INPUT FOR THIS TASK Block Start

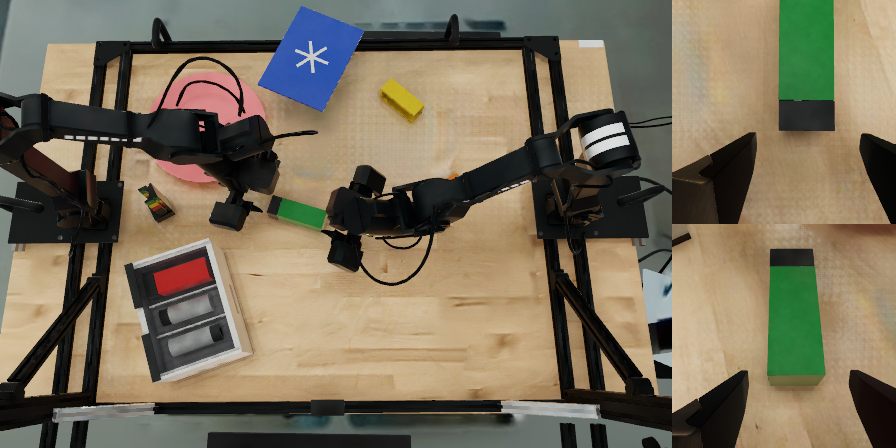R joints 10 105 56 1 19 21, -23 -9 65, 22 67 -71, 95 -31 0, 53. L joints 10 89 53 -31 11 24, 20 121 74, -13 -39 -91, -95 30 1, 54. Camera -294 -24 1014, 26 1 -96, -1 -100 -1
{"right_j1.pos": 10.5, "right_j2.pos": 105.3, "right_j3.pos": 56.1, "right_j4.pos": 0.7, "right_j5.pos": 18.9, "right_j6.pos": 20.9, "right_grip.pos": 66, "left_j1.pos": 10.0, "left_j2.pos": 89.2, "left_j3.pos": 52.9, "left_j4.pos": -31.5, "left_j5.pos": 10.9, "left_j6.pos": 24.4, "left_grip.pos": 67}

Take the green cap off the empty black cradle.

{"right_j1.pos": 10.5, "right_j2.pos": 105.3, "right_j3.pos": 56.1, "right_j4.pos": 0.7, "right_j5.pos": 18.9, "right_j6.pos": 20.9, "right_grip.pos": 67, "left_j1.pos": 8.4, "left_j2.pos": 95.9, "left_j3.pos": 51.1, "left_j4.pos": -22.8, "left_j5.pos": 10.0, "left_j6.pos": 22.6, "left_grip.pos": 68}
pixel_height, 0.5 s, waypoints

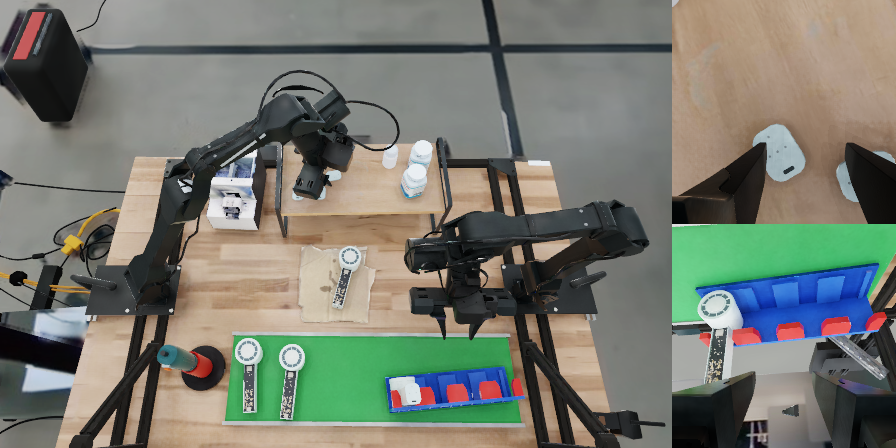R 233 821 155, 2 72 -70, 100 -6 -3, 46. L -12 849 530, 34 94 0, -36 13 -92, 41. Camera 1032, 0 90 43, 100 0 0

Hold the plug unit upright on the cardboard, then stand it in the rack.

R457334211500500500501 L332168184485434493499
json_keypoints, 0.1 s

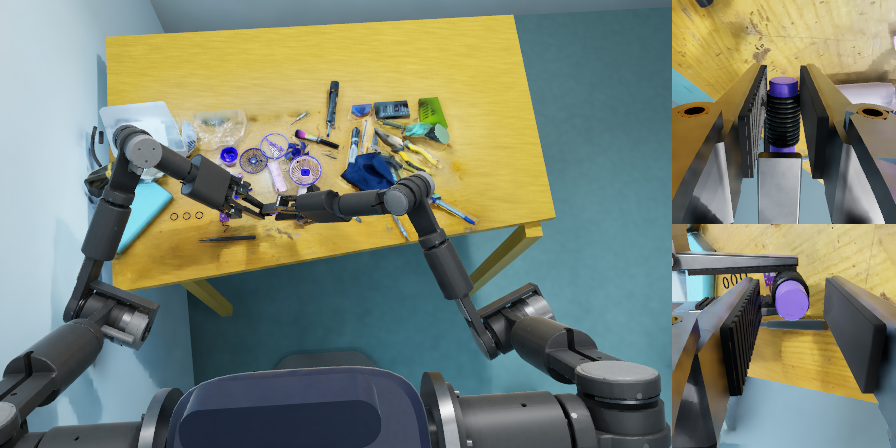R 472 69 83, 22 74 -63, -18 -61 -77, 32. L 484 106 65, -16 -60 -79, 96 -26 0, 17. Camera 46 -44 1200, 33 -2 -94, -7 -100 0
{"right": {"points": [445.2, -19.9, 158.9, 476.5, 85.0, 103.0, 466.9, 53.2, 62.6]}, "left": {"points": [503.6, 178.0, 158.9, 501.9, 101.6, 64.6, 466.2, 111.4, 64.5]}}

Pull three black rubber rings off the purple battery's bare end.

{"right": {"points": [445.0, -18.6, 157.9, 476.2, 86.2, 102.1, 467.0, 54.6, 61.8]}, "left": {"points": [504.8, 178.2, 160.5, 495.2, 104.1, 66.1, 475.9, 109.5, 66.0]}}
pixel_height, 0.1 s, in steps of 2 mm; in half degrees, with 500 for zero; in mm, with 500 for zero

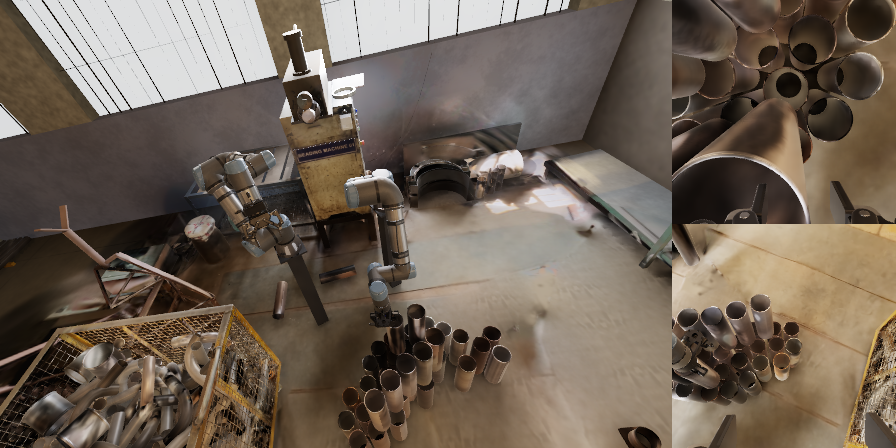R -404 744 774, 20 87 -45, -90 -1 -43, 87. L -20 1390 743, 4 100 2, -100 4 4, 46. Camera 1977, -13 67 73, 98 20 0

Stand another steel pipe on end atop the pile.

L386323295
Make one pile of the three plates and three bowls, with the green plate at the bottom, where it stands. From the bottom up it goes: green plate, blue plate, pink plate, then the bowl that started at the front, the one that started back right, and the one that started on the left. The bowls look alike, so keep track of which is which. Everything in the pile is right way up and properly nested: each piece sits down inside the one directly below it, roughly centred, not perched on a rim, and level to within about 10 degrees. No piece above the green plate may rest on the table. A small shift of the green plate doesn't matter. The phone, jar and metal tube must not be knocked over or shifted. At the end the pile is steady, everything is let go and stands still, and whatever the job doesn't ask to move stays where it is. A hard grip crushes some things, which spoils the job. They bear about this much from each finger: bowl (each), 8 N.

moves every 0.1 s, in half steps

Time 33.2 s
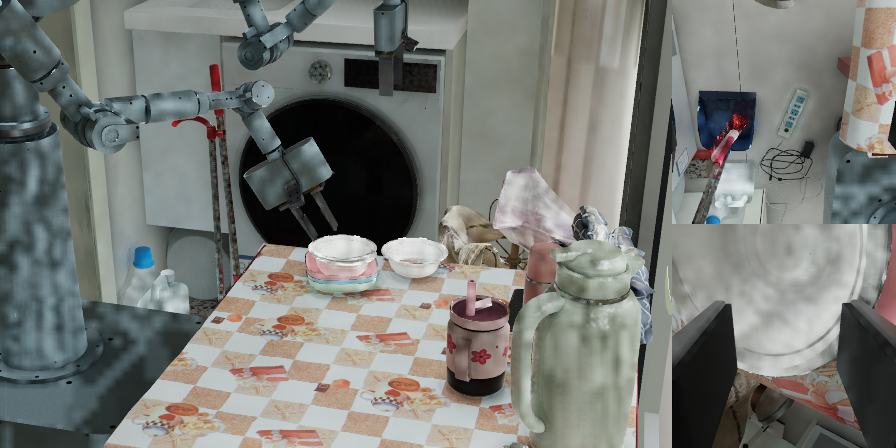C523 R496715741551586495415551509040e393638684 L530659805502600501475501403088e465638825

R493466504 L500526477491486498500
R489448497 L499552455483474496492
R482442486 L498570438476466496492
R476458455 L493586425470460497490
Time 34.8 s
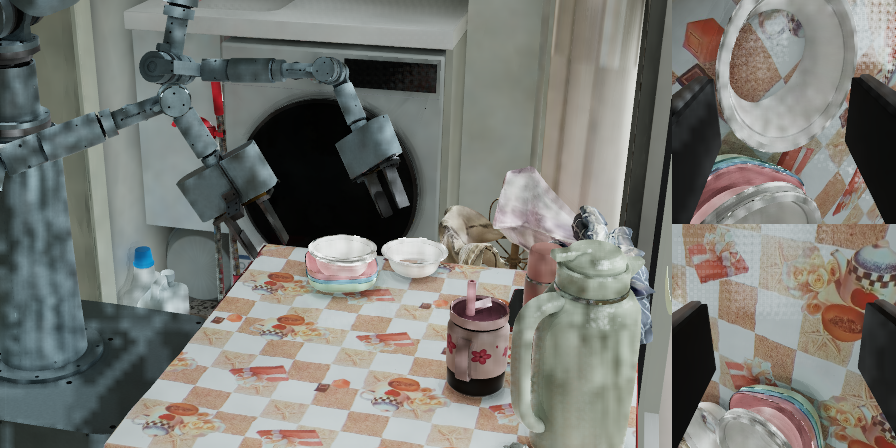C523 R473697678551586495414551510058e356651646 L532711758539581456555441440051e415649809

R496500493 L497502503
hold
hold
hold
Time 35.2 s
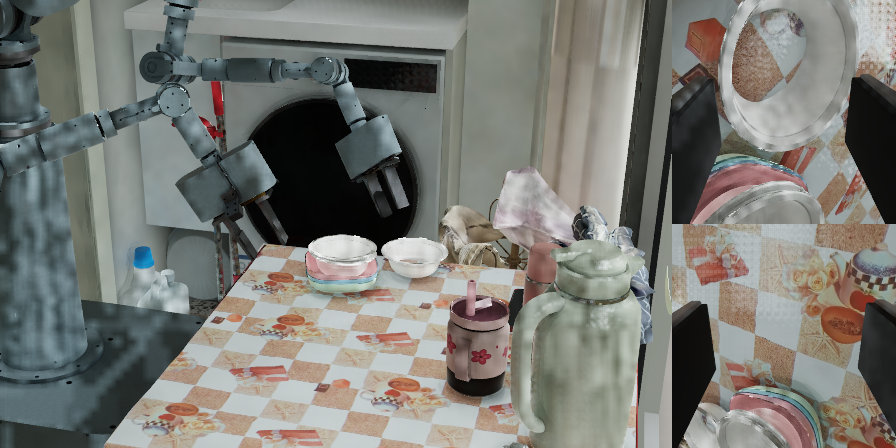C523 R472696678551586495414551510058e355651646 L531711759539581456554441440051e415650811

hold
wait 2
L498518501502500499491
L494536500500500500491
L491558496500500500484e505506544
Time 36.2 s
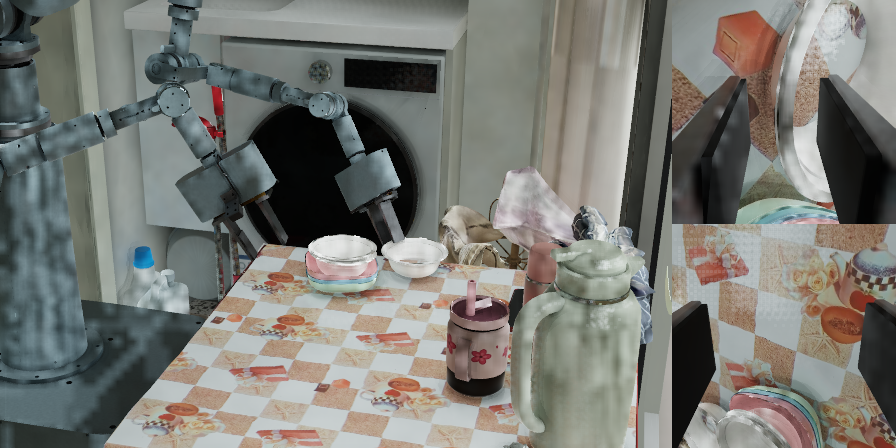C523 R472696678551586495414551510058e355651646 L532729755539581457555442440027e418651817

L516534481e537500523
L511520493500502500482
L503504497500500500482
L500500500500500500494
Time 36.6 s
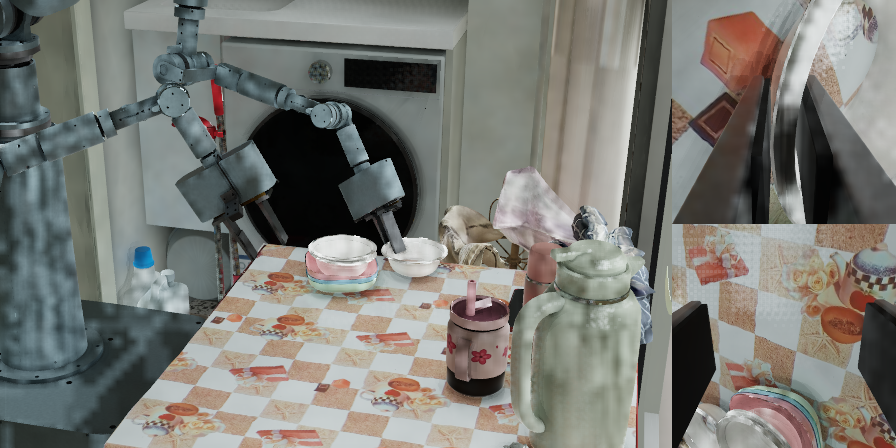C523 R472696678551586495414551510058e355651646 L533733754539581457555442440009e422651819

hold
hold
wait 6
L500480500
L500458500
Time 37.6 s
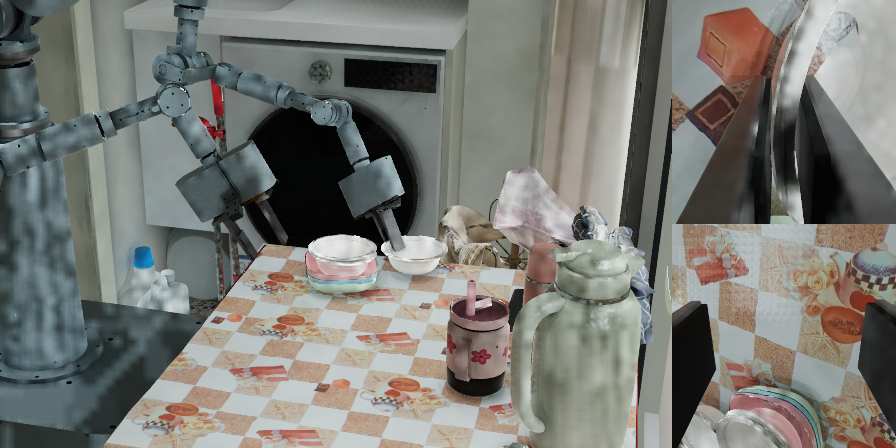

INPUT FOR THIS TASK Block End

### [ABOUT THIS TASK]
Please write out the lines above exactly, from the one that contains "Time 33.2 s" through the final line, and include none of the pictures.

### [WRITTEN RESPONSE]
Time 33.2 s
C523 R496715741551586495415551509040e393638684 L530659805502600501475501403088e465638825

R493466504 L500526477491486498500
R489448497 L499552455483474496492
R482442486 L498570438476466496492
R476458455 L493586425470460497490
Time 34.8 s
C523 R473697678551586495414551510058e356651646 L532711758539581456555441440051e415649809

R496500493 L497502503
hold
hold
hold
Time 35.2 s
C523 R472696678551586495414551510058e355651646 L531711759539581456554441440051e415650811

hold
wait 2
L498518501502500499491
L494536500500500500491
L491558496500500500484e505506544
Time 36.2 s
C523 R472696678551586495414551510058e355651646 L532729755539581457555442440027e418651817

L516534481e537500523
L511520493500502500482
L503504497500500500482
L500500500500500500494
Time 36.6 s
C523 R472696678551586495414551510058e355651646 L533733754539581457555442440009e422651819

hold
hold
wait 6
L500480500
L500458500
Time 37.6 s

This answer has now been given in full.